Resist pull. There will never be a moment of relating that’s neutral – it’s a flesh-Spirit battle at all times. Our visceral, affective, emotional, deep seated pull will very often be inappropriate. A person will tell their story with a particular ‘pull’ – desiring (sinfully) a particular response.
e.g. A child falls, looks around to see anyone watching, and then cries. A loving mum may well come and kiss them better. The child’s pull is to manipulate the mother. But the mother can respond in love without obeying the child’s pull (though it may look like it). Instead she’s relating out of her own heart to love.
If a person is seeking your pity, more often it is not the loving response to yield to this pull.
Empathy is not the key to counselling – discernment is.
Remain centred in Christ not in the other. Adjust your sail to the Spirit’s wind, not to the other’s ‘pull’.

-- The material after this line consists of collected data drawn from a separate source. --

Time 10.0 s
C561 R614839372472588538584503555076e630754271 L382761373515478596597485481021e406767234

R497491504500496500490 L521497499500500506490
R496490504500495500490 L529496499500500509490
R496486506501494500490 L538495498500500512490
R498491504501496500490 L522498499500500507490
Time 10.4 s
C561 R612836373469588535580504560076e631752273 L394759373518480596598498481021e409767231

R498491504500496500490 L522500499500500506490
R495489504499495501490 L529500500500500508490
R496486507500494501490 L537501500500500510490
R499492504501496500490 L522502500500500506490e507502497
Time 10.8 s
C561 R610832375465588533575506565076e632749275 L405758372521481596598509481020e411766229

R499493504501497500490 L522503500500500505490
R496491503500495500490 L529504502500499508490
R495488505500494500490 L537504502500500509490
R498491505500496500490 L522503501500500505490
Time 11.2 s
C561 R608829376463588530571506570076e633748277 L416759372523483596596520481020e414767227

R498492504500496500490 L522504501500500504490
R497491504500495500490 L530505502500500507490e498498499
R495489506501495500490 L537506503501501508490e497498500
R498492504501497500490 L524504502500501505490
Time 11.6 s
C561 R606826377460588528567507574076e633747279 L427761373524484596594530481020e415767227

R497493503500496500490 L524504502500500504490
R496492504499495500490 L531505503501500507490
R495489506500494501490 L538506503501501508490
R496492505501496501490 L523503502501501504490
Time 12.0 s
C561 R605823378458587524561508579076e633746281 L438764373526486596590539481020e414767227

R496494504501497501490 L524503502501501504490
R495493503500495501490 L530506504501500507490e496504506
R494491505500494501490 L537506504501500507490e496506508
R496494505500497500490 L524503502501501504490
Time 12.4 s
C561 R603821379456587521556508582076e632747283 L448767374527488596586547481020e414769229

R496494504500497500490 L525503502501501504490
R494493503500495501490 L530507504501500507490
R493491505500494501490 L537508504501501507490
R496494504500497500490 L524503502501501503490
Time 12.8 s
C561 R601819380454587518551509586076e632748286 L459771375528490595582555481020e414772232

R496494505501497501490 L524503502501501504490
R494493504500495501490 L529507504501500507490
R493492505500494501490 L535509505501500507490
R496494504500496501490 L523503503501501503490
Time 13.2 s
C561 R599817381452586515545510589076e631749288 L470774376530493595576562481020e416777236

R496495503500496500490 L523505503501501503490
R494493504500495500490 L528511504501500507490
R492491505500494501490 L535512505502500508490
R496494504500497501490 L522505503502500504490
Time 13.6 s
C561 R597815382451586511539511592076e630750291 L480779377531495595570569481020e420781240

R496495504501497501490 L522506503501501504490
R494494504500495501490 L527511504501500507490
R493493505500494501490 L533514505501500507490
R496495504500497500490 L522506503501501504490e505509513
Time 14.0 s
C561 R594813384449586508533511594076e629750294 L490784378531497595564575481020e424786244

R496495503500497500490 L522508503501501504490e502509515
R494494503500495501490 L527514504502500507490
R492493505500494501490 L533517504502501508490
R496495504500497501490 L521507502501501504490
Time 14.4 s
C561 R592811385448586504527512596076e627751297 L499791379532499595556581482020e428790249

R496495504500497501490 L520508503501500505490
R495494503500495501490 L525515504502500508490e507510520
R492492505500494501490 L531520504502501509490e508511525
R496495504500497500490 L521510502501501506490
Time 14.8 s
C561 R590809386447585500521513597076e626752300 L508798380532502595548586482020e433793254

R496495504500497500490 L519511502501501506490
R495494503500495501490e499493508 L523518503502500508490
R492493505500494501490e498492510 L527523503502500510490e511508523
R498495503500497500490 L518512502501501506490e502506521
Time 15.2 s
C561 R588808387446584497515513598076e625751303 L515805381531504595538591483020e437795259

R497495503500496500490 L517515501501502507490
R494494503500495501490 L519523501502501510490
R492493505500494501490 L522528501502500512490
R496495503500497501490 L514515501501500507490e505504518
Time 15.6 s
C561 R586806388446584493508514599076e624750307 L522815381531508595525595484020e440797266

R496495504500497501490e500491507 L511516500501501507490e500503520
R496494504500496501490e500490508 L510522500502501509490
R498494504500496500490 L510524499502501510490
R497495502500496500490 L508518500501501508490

We must discern flesh dynamics:
Flesh dynamics consists of the interplay of terror driven, passion filled, foolish convictions and strategies that are oriented toward the satisfaction of secondary desires. These are malevolently shaped by the experiences of life and deceptively affirmed as wise and good by the enemy of God – Satan. This is the world, the flesh and the devil.
Reframe: We need to enter with curiosity to reframe someone’s story for the purpose of revealing the core flesh-Spirit battle where spiritual formation really occurs. Take it out of the frame it’s presented in and place it within the much larger story of God’s purposes.
Our soul’s story has 4 levels
Present relational – what are the primary relationships, first current but also past…
Past relational. How does this person view the role of others? Where is the relational pain? How is that shaping?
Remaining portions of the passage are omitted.